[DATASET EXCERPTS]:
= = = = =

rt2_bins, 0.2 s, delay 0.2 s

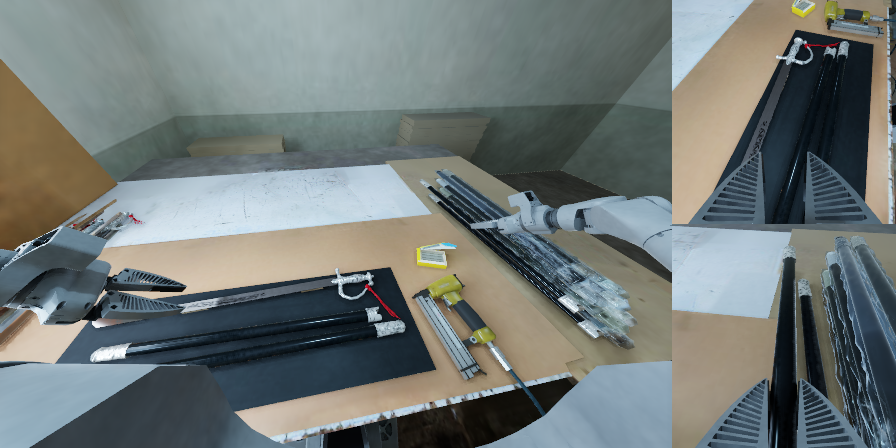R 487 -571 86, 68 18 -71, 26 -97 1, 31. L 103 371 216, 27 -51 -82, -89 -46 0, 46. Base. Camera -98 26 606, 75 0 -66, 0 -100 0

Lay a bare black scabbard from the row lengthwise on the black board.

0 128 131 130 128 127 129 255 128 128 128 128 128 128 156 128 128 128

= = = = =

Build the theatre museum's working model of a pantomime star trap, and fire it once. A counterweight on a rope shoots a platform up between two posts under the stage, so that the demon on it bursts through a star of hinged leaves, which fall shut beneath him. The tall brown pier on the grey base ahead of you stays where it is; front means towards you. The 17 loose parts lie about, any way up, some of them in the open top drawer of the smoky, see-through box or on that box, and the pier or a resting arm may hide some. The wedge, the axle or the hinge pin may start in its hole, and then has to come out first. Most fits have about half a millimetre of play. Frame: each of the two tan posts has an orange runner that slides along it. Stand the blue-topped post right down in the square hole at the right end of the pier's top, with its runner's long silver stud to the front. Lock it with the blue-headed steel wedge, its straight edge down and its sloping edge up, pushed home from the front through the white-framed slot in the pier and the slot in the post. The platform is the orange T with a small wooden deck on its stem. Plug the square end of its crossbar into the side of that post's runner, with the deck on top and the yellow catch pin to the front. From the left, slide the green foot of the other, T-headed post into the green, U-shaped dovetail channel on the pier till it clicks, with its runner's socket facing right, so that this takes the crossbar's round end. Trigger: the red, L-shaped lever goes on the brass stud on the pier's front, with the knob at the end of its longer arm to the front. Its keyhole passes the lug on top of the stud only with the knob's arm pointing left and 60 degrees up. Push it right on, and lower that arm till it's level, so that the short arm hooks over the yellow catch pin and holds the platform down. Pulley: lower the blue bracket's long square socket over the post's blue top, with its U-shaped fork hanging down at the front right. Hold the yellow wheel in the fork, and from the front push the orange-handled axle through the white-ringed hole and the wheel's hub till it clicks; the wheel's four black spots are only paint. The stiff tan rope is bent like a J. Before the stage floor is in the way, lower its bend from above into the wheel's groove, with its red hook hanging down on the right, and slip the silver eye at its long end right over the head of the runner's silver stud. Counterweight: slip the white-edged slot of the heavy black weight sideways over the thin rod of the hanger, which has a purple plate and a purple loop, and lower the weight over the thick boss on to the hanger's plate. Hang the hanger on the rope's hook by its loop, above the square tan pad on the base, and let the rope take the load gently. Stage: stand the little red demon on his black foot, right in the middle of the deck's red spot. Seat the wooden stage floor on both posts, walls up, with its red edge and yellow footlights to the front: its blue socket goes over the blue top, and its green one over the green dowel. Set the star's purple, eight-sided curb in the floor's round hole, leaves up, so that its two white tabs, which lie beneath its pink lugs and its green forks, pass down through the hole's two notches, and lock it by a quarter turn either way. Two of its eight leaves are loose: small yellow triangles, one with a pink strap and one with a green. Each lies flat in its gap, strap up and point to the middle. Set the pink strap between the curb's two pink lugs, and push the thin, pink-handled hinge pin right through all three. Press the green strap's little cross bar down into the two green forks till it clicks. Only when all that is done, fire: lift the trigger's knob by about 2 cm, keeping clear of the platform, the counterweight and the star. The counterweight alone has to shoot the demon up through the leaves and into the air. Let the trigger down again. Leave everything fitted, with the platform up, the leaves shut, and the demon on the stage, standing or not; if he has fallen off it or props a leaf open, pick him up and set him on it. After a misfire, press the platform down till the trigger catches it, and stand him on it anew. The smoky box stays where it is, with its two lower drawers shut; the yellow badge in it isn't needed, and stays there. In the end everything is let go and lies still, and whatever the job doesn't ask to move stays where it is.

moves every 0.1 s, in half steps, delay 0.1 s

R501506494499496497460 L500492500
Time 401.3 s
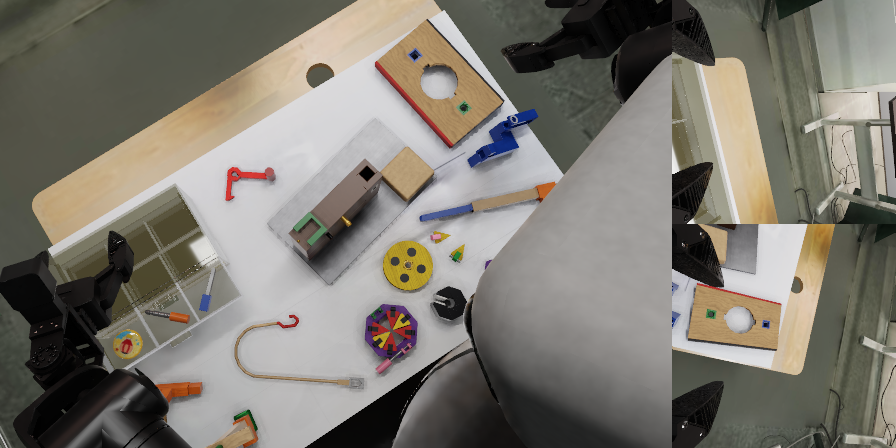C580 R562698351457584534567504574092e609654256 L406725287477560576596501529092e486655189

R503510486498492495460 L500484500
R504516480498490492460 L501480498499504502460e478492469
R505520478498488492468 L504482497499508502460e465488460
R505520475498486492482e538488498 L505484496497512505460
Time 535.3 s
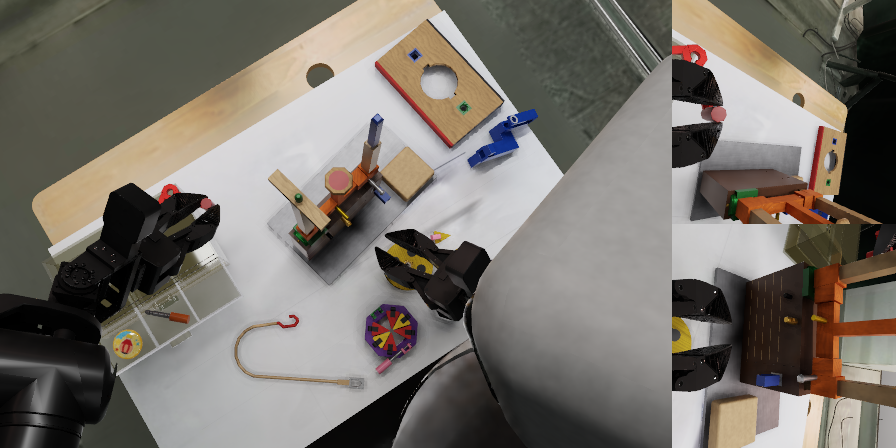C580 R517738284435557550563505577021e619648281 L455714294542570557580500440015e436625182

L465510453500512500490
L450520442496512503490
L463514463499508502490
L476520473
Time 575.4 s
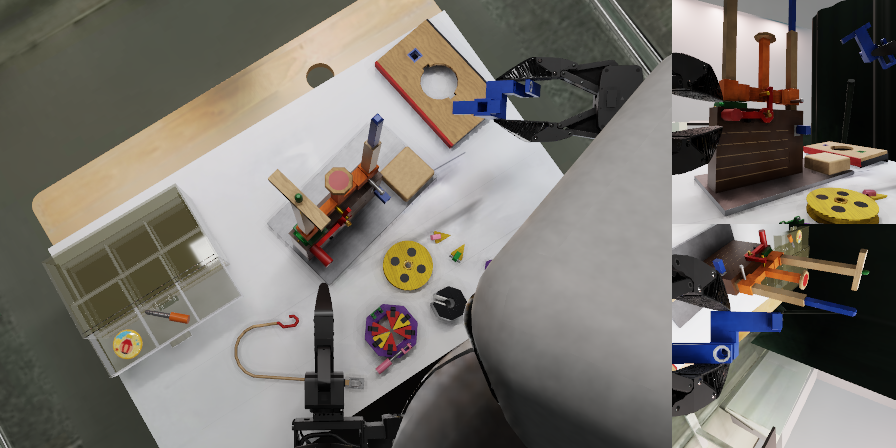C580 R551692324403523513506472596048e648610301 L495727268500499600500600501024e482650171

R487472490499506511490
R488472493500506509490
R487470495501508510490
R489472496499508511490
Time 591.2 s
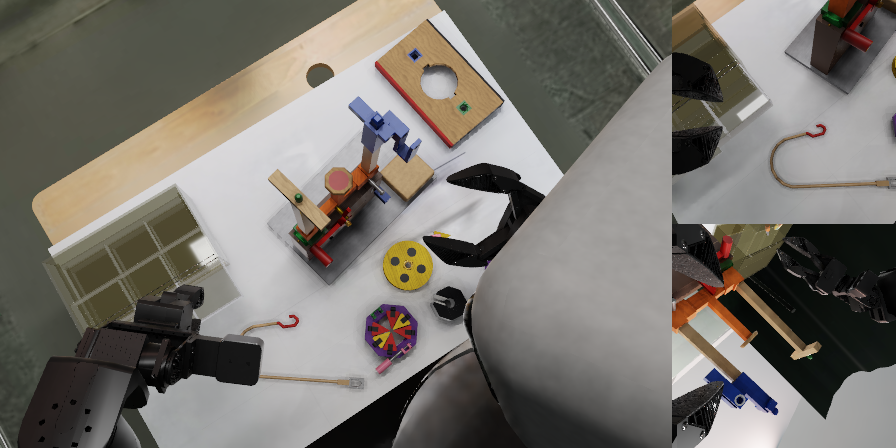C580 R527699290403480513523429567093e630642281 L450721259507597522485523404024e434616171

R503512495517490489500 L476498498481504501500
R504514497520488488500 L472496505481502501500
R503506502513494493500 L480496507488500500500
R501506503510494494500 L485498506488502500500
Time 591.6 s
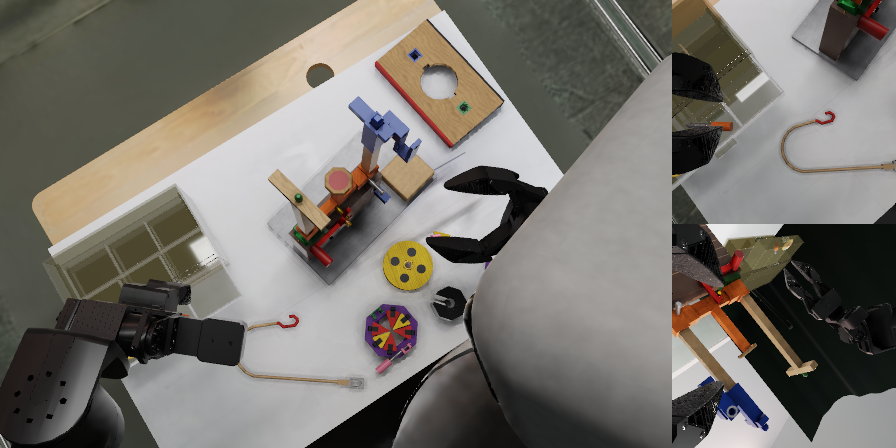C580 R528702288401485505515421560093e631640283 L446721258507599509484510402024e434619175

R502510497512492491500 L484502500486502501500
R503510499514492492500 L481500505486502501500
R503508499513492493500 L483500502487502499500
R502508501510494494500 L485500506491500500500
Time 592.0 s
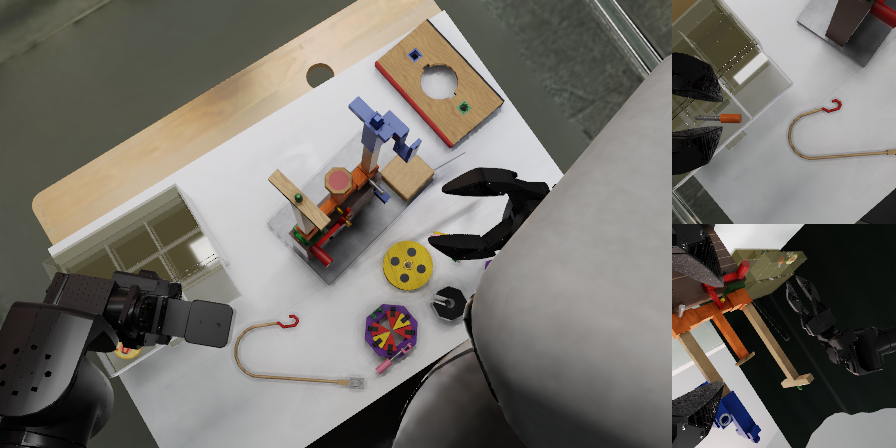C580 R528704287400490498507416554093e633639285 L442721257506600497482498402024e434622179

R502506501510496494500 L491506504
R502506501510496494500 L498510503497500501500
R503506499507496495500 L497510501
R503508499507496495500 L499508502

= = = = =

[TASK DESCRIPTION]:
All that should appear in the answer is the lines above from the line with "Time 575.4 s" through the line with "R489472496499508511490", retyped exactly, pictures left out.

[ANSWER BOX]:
Time 575.4 s
C580 R551692324403523513506472596048e648610301 L495727268500499600500600501024e482650171

R487472490499506511490
R488472493500506509490
R487470495501508510490
R489472496499508511490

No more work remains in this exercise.